Lesson 3 of 5

High Availability and Clustering

High Availability and Clustering

Introduction

In production networks, a single firewall is a single point of failure. If that device goes down, every connection it protects goes with it. That is why every serious security deployment relies on high availability (HA) — the ability to keep traffic flowing even when hardware or software fails.

This lesson covers the stateful HA options available on Cisco Secure Firewall (ASA and FTD platforms), ranging from a simple Active/Standby failover pair all the way to Active/Active clustering with up to 16 appliances.
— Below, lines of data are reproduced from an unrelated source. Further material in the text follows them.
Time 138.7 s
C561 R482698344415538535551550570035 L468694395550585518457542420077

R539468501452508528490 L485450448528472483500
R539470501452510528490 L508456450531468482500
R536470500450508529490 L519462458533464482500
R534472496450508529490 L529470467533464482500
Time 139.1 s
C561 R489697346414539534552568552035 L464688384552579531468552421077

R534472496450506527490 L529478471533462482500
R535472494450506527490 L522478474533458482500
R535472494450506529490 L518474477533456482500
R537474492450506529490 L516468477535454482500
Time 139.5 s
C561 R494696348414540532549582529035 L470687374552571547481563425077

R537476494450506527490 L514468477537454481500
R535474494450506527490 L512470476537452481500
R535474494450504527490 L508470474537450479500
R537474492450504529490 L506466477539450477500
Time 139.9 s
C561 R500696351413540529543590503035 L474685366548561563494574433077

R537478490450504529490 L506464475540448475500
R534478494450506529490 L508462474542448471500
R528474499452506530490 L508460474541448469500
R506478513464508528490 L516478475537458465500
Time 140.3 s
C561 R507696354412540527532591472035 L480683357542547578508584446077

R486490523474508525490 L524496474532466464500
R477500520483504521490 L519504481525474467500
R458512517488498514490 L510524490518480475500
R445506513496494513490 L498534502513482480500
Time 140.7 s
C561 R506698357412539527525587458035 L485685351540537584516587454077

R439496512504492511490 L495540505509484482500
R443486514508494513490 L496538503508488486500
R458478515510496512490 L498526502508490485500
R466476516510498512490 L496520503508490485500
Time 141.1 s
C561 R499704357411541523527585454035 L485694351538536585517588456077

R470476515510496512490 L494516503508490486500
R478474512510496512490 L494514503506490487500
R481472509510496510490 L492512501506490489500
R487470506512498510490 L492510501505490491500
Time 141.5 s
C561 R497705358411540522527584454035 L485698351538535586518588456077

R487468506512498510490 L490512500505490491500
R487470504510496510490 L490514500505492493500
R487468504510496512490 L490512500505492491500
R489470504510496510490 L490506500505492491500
You will learn the roles each cluster member plays, how new connections are established across a cluster, how the Cluster Control Link keeps everything synchronized, and how to deploy a cluster through the Firewall Management Center (FMC). By the end, you will be able to choose the right HA model for a given data center design and understand the mechanics behind each option.

Key Concepts

Stateful HA Options at a Glance

Cisco Secure Firewall supports three stateful HA deployment models. The table below summarizes their key differences.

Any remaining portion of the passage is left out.